跡継ぎを宿すため、俺様御曹司と政略夫婦になりました~年上旦那様のとろけるほど甘い溺愛~
「あっ、いけない。長旅で疲れとるでしょ? 狭いとこだけど、どうぞ上がってってね」

庭に面した和室に通された私たちの後を、ぞろぞろと全員が続く。
室内には、お正月の集まりのときのように大きな机が複数用意されており、その上には豪華なお寿司が並べられている。想定外の歓待ぶりに、面倒をかけてしまったのではないかと心苦しくなる。

「千秋さん、ものすごく歓迎されているようです」

隣に座った彼にボソッとささやくと、千秋さんは無言でひとつうなずいた。

予定では、今日はとりあえず叔父夫婦に挨拶だけして、明日の日程を確認したら予約しておいたホテルへ行くはずだった。お茶ぐらいは誘われるかと思っていたが、まさかここまで用意されているとは考えていなかった。

社運を握る人物を丁重にもてなしたいため、たくさんの人が集まってくれたのだろう。
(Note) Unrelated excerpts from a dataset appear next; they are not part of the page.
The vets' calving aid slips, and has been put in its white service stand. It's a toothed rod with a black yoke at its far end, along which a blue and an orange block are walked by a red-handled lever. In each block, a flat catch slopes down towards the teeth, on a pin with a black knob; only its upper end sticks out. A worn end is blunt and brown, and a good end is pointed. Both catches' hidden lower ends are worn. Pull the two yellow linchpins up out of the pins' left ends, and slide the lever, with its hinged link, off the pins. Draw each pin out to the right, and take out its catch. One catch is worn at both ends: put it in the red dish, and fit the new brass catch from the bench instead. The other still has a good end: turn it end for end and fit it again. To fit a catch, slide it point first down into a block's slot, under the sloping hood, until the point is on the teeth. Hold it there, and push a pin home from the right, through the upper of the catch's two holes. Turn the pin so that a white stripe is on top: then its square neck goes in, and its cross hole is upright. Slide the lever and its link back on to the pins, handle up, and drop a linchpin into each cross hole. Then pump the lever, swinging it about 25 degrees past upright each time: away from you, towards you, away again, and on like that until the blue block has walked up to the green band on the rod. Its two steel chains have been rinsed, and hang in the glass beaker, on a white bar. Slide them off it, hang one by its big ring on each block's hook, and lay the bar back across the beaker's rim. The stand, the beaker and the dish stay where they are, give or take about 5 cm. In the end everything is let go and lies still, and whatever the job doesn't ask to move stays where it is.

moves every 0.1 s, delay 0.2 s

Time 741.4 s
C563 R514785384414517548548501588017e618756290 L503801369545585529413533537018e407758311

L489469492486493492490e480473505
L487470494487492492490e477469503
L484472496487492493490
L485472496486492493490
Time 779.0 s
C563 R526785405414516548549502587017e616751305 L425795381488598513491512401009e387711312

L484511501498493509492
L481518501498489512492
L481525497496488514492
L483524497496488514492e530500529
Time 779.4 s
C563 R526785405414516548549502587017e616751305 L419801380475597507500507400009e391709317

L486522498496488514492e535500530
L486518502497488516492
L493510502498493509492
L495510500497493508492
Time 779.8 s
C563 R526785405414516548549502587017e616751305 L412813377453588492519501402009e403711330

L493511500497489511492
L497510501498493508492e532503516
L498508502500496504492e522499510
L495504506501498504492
それ以外にも、私の夫となった人物を見たいという好奇心や結婚の祝いも込められていそうだ。

どちらにしてもその根底にあるのは、長時間かけてやってきたふたりを労わりたいという優しさだと、これまで無条件に迎えられてきた私は知っている。
さらに縁続きになった千秋さんとも、下心抜きで親しくなりたい。そんな純粋な気持ちを、集まった人たちのにこやかな笑みに見て取った。その心遣いは、きっと千秋さんにも伝わっているはず。

「いやあ。愛佳ちゃんが結婚するって聞いて、みんな驚いとったよ。しかも、うちの会社の手助けをしてくれるって」

「本当に、ありがたい話やねぇ」

女性陣が運んできたアルコールを飲みはじめた途端に、口々に話し出した。もう数十分もすれば、完全に宴会状態になっているだろう。焦って柱にかけられた古い時計に目をやった。